UltraTech Cement, the leading player in the Indian cement industry, has reported a healthy performance in the third quarter of FY24, posting a 67% surge in net profit. The company's financials surpassed expectations, buoyed by strong demand for building materials and effective cost management.
In a statement released on January 19, UltraTech Cement disclosed that its net profit for the three months ended December soared to Rs 1,774.78 crore, marking a significant leap from Rs 1,062.58 crore recorded in the same period a year ago. The performance exceeded analyst projections.

The revenue from operations also demonstrated growth, climbing 7% to Rs 16,739.97 crore. On a sequential basis, revenue witnessed a 4.5% uptick, while profit surged by 38.6%.

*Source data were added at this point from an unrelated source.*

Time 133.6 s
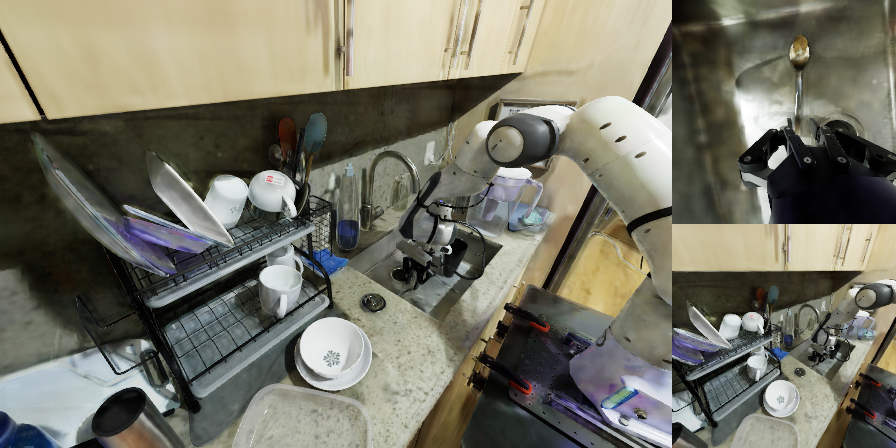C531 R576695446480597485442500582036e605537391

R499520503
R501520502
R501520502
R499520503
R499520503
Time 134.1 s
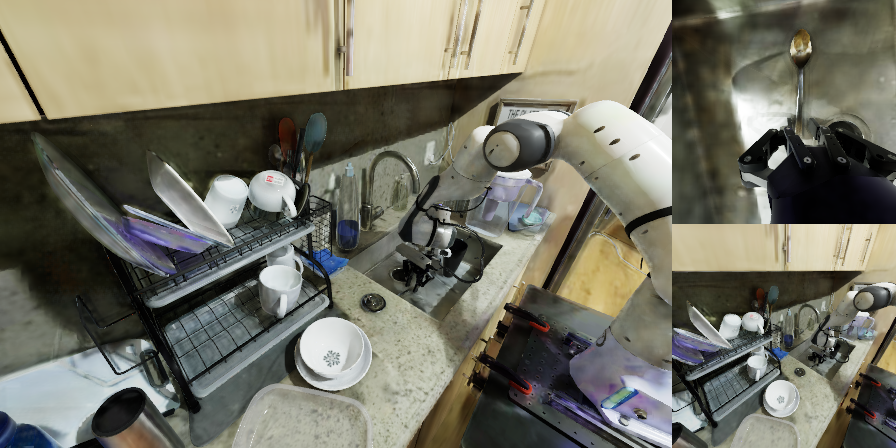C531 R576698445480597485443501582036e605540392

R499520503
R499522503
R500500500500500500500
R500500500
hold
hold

Cement sales are anticipated to continue their upward trajectory, propelled by increased government spending on infrastructure, rural development, and a surge in demand from the housing sector. Fitch Ratings had earlier predicted India's cement demand to grow by 6% to 8% over the next few years, citing the government's emphasis on infrastructure growth and the subsequent rise in urban housing demand.
Despite a slowdown in cement demand during December due to state elections, floods in certain southern regions, and a construction ban to curb air pollution, UltraTech Cement managed to safeguard its margin. Lower fuel and raw material prices played a crucial role in offsetting the impact of price dips observed in the October-December quarter.
During the second quarter of FY24, cement manufacturers saved Rs 80-100/tonne due to lower fuel costs. Analysts expect the upcoming quarters to witness a double advantage-stable input prices, recent price hikes, and the benefits of operating leverage.
UltraTech Cement, a flagship company of the Aditya Birla Group, announced in November its plan to acquire the cement business of the BK Birla Group's Kesoram Industries in an all-stock deal. This strategic move will provide UltraTech with access to two integrated cement manufacturing units in Karnataka and Telangana, boasting a combined capacity of 10.75 million tonnes per annum.
The company already holds a consolidated capacity of 138.39 million tonnes per annum of grey cement, according to its official website. With India's installed cement capacity at 541 million tonnes, as per the Cement Manufacturers' Association, UltraTech Cement remains a key player in the industry.
UltraTech Cement shares were trading with gains of more than 1% at Rs 10,018 per share as of 2 pm on the National Stock Exchange. Over the last year, the stock has witnessed a surge of over 35%.
UltraTech Cement's Q3 performance, marked by a substantial profit surge and strategic moves for capacity expansion, positions the company as a key player in India's thriving cement industry. With favourable market conditions and a robust growth outlook, UltraTech Cement seems poised for continued success further.